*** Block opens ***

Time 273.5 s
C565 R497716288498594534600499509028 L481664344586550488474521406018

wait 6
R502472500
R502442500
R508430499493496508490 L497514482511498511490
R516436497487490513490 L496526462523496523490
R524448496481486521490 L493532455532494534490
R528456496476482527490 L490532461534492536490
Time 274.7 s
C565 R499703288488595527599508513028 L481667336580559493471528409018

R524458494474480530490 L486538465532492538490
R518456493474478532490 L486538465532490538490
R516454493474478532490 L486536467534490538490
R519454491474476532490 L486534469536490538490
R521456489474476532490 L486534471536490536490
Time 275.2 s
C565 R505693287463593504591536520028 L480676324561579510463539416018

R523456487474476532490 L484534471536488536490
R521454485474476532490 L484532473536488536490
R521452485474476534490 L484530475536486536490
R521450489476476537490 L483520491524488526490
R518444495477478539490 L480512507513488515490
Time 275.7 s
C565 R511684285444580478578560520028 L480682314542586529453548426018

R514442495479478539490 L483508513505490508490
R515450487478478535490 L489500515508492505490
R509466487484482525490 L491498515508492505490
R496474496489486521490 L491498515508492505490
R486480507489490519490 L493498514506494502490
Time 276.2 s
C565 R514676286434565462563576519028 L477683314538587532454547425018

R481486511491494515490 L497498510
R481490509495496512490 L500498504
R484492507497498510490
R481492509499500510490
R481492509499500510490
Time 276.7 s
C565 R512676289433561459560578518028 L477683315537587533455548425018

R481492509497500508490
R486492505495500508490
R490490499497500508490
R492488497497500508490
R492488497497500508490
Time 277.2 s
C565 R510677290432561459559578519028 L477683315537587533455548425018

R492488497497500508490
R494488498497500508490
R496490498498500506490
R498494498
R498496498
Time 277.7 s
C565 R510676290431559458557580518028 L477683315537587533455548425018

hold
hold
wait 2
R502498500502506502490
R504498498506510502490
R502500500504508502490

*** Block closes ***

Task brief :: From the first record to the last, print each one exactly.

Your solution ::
Time 273.5 s
C565 R497716288498594534600499509028 L481664344586550488474521406018

wait 6
R502472500
R502442500
R508430499493496508490 L497514482511498511490
R516436497487490513490 L496526462523496523490
R524448496481486521490 L493532455532494534490
R528456496476482527490 L490532461534492536490
Time 274.7 s
C565 R499703288488595527599508513028 L481667336580559493471528409018

R524458494474480530490 L486538465532492538490
R518456493474478532490 L486538465532490538490
R516454493474478532490 L486536467534490538490
R519454491474476532490 L486534469536490538490
R521456489474476532490 L486534471536490536490
Time 275.2 s
C565 R505693287463593504591536520028 L480676324561579510463539416018

R523456487474476532490 L484534471536488536490
R521454485474476532490 L484532473536488536490
R521452485474476534490 L484530475536486536490
R521450489476476537490 L483520491524488526490
R518444495477478539490 L480512507513488515490
Time 275.7 s
C565 R511684285444580478578560520028 L480682314542586529453548426018

R514442495479478539490 L483508513505490508490
R515450487478478535490 L489500515508492505490
R509466487484482525490 L491498515508492505490
R496474496489486521490 L491498515508492505490
R486480507489490519490 L493498514506494502490
Time 276.2 s
C565 R514676286434565462563576519028 L477683314538587532454547425018

R481486511491494515490 L497498510
R481490509495496512490 L500498504
R484492507497498510490
R481492509499500510490
R481492509499500510490
Time 276.7 s
C565 R512676289433561459560578518028 L477683315537587533455548425018

R481492509497500508490
R486492505495500508490
R490490499497500508490
R492488497497500508490
R492488497497500508490
Time 277.2 s
C565 R510677290432561459559578519028 L477683315537587533455548425018

R492488497497500508490
R494488498497500508490
R496490498498500506490
R498494498
R498496498
Time 277.7 s
C565 R510676290431559458557580518028 L477683315537587533455548425018

hold
hold
wait 2
R502498500502506502490
R504498498506510502490
R502500500504508502490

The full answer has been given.